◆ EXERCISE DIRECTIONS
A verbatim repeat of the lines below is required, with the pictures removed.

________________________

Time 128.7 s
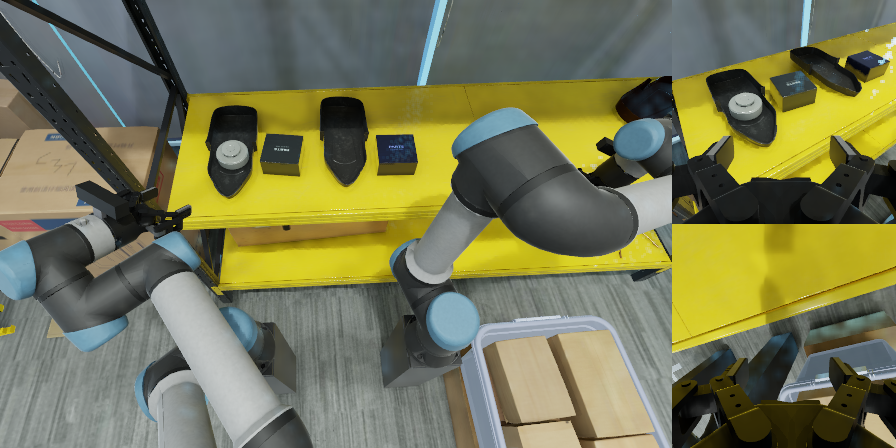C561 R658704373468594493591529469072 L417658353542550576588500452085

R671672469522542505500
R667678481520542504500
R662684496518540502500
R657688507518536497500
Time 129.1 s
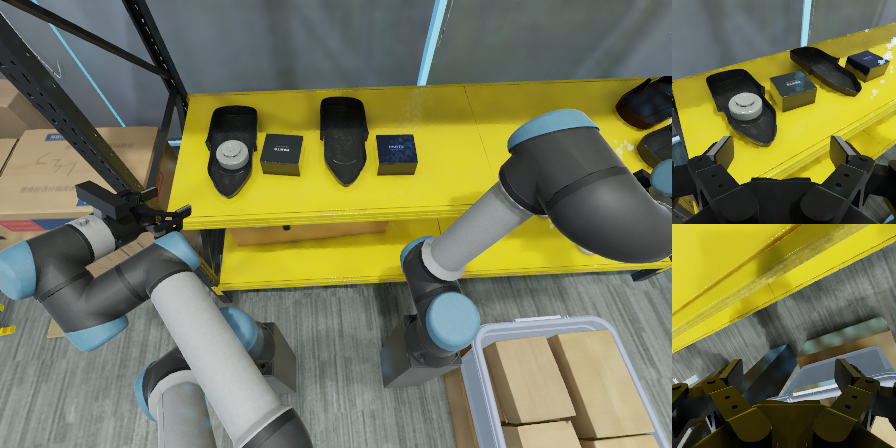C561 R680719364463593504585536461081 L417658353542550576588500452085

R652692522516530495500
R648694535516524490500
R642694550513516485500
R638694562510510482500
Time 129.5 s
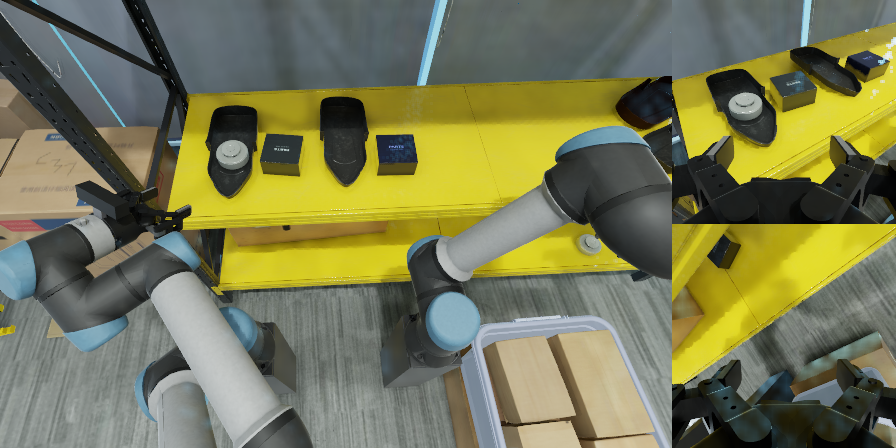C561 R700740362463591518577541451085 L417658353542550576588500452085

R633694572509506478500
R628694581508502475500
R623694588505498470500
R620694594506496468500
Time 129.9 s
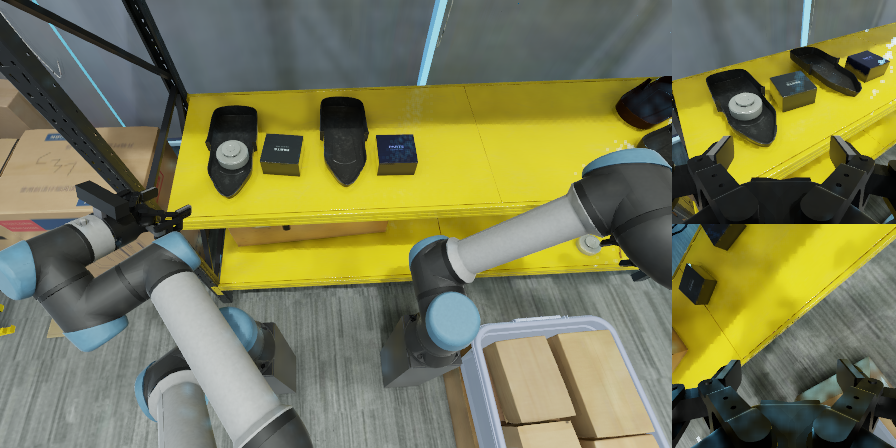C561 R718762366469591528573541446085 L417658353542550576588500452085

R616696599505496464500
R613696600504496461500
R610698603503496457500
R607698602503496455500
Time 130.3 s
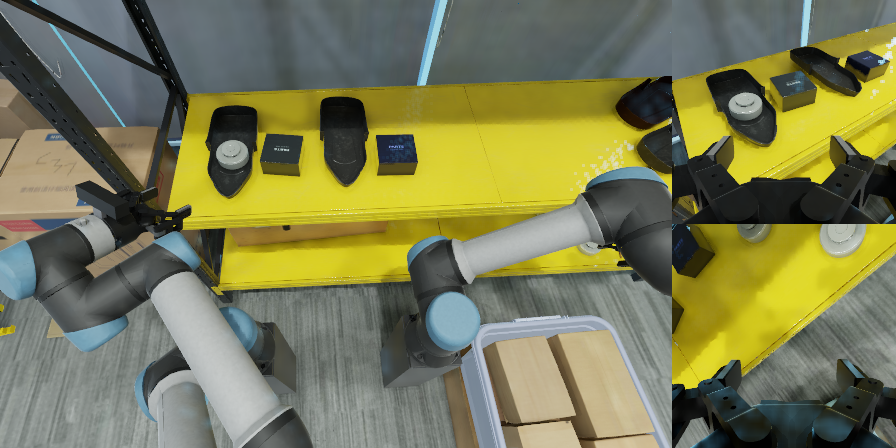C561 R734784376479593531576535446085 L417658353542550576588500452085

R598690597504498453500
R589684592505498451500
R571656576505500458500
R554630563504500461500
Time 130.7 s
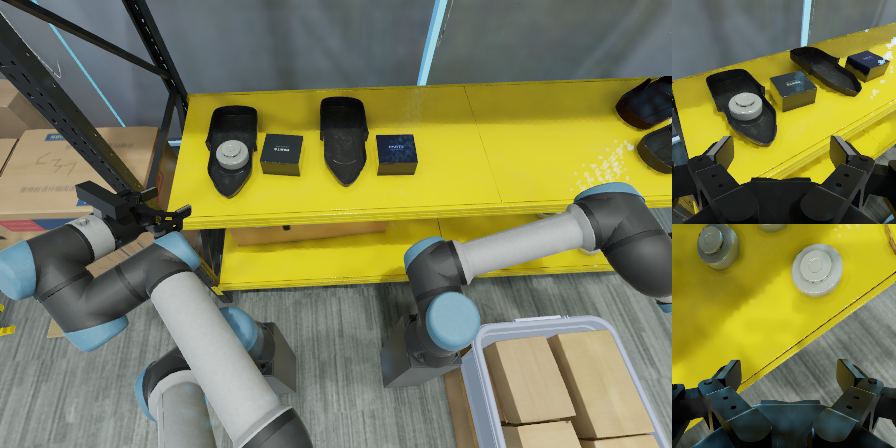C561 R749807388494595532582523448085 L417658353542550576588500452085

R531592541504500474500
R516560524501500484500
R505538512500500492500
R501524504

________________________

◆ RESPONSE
Time 128.7 s
C561 R658704373468594493591529469072 L417658353542550576588500452085

R671672469522542505500
R667678481520542504500
R662684496518540502500
R657688507518536497500
Time 129.1 s
C561 R680719364463593504585536461081 L417658353542550576588500452085

R652692522516530495500
R648694535516524490500
R642694550513516485500
R638694562510510482500
Time 129.5 s
C561 R700740362463591518577541451085 L417658353542550576588500452085

R633694572509506478500
R628694581508502475500
R623694588505498470500
R620694594506496468500
Time 129.9 s
C561 R718762366469591528573541446085 L417658353542550576588500452085

R616696599505496464500
R613696600504496461500
R610698603503496457500
R607698602503496455500
Time 130.3 s
C561 R734784376479593531576535446085 L417658353542550576588500452085

R598690597504498453500
R589684592505498451500
R571656576505500458500
R554630563504500461500
Time 130.7 s
C561 R749807388494595532582523448085 L417658353542550576588500452085

R531592541504500474500
R516560524501500484500
R505538512500500492500
R501524504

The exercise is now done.